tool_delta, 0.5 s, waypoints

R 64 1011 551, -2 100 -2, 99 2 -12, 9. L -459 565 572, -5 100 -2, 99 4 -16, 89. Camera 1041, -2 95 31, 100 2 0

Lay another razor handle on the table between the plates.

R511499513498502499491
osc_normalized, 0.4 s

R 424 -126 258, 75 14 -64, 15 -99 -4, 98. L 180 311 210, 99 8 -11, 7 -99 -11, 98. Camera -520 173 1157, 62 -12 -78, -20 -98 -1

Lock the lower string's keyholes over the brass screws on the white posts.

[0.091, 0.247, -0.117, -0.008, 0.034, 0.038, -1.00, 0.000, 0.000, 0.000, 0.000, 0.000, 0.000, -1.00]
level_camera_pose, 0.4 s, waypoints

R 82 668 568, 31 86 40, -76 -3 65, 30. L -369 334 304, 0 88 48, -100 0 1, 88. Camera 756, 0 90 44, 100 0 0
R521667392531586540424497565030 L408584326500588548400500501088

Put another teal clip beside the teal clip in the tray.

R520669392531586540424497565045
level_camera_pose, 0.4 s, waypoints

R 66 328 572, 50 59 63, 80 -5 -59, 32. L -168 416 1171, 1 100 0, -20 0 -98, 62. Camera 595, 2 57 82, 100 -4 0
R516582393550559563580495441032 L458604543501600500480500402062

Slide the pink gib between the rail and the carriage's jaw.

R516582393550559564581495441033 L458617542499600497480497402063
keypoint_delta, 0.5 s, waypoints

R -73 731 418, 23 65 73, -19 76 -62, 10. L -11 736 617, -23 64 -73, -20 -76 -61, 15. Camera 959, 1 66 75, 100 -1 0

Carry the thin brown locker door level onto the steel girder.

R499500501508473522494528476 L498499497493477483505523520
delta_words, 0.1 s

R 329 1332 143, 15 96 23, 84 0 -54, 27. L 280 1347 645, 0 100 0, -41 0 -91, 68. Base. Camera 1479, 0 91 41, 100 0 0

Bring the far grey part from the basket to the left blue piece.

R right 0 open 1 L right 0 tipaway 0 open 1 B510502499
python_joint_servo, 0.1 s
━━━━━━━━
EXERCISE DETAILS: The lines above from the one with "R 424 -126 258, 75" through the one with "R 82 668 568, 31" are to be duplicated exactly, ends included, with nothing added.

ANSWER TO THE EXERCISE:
R 424 -126 258, 75 14 -64, 15 -99 -4, 98. L 180 311 210, 99 8 -11, 7 -99 -11, 98. Camera -520 173 1157, 62 -12 -78, -20 -98 -1

Lock the lower string's keyholes over the brass screws on the white posts.

[0.091, 0.247, -0.117, -0.008, 0.034, 0.038, -1.00, 0.000, 0.000, 0.000, 0.000, 0.000, 0.000, -1.00]
level_camera_pose, 0.4 s, waypoints

R 82 668 568, 31 86 40, -76 -3 65, 30. L -369 334 304, 0 88 48, -100 0 1, 88. Camera 756, 0 90 44, 100 0 0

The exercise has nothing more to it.